An approach to dealing with a large problem might be to break it up into smaller pieces and use separate teams to solve each piece before finally integrating the overall solution at the end. In other words, divide and conquer.

Divide and conquer leads to “integration hell”

The typical result is what is known as “integration hell”.

Instead, the Extreme Programming community advocated what was called “conquer and divide”. That is, starting with a single, cross-functional team to solve a holistic subset of the overall problem in order to work out the essence of the components and interfaces, and only after that, scaling up.

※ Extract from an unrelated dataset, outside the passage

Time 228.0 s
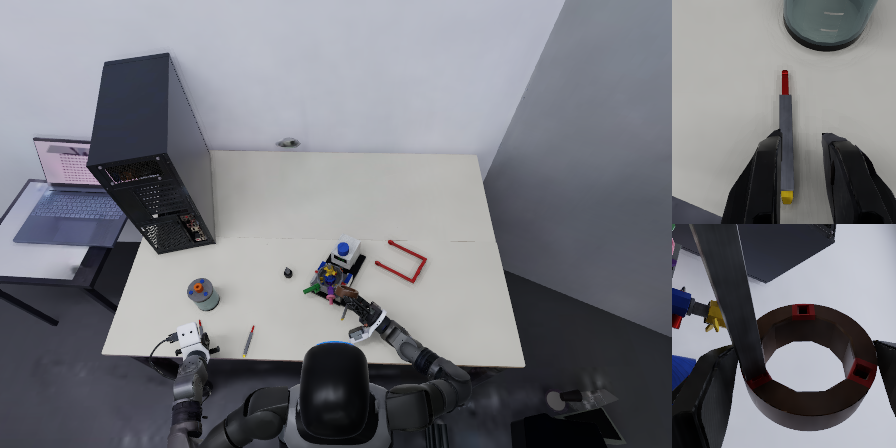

In other words, conquer the problem before dividing into multiple teams (and exposing yourself to integration risk).

Conquer and divide

Many other practices in the Extreme Programming and Agile software development community reflect this principle of “conquer and divide”, that is, conquer the core of a problem first before addressing the entire problem in the large:

  • A spike solution is a technical prototype that drives a spike through all the components / layers of the proposed solution first before scaling up.
  • A walking skeleton is a spike solution used to validate the overall architecture before scaling up.
  • Minimum viable products are the smallest set of experiments that validate the essence of your business model / product assumptions before scaling up.
  • A project inception is about building collective agreement on the direction and approach for an initiative before scaling up.

I suspect there is an underlying difference in beliefs that leads one to tend toward divide and conquer versus conquer and divide.

If you believe not having enough people is your main constraint, you will tend to divide and conquer; if you believe integration problems are your main constraint, you will tend to conquer and divide.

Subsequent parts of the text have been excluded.